The question Walker posed on appeal was whether EMC Cement BV’s standing concerns subject-matter jurisdiction. The majority found that it did not.
“The authority of a partner to recover for an alleged injury to the value of its interest in the partnership is not a matter of constitutional standing that implicates subject-matter jurisdiction,” Justice Busby wrote for the majority. “We hold that a partner or other stakeholder in a business organization has constitutional standing to sue for an alleged loss in the value of its interest in the organization.”
But in a 21-page, partial dissent, Justice Jane Bland disagreed, arguing that the majority vote ignores the derivative standing provisions in the Business Organization Code.
“Empowering a partner with standing to directly recover a claim for the partnership’s injury conflicts with a partnership’s status as an independent and separate entity that owns any claims that seeks redress for its injuries,” Justice Bland wrote. “It further undermines the central tenet of every business organization: they stand independently, distinct and separate from any individual stakeholder.”

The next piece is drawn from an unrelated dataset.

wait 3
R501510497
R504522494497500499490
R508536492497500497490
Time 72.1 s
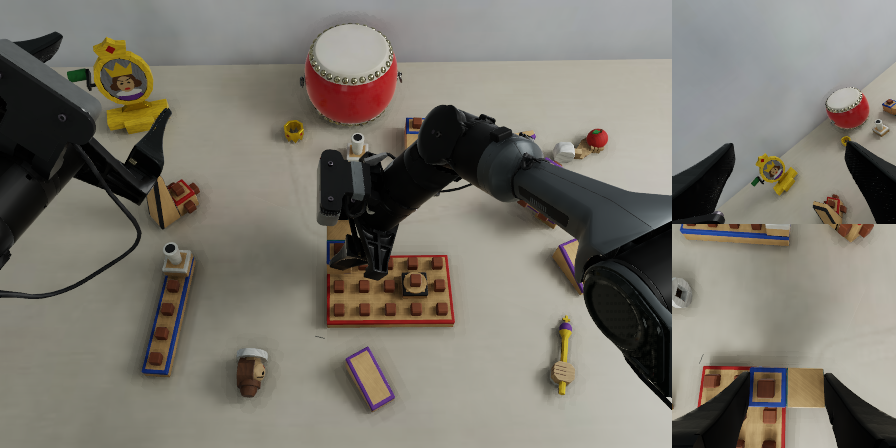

Haynes and Boone appellate partner Mark Trachtenberg, who presented oral arguments on behalf of all of the defendants last September, called Friday’s ruling a “complete victory.”
“It’s a reaffirmation that plaintiffs cannot rely on conclusory and speculative damages testimony and that damages experts need to be able to support their assumptions with the facts and connect the dots, or they’re vulnerable on appeal,” he said. “The judgment against our clients should have never been entered in the first place.”
Thompson & Knight partner Rich Phillips, who argued the case for the plaintiffs, did not respond to a request for comment.
Haynes and Boone was hired on the case the day after the verdict to represent VHSC and Pike. The Haynes and Boone appellate team also included partners Nina Cortell and Ben Mesches, counsel Ryan Paulsen and Mike Hatchell, as well as associate Andrew Guthrie.
Charles Frazier of Alexander Dubose & Jefferson led the appeal for Walker and Few Ready Mix, while Andy McSwain of Fulbright Winniford led the appeal for Wilson.
Correction: This article as been changed to clarify the ownership of VHSC.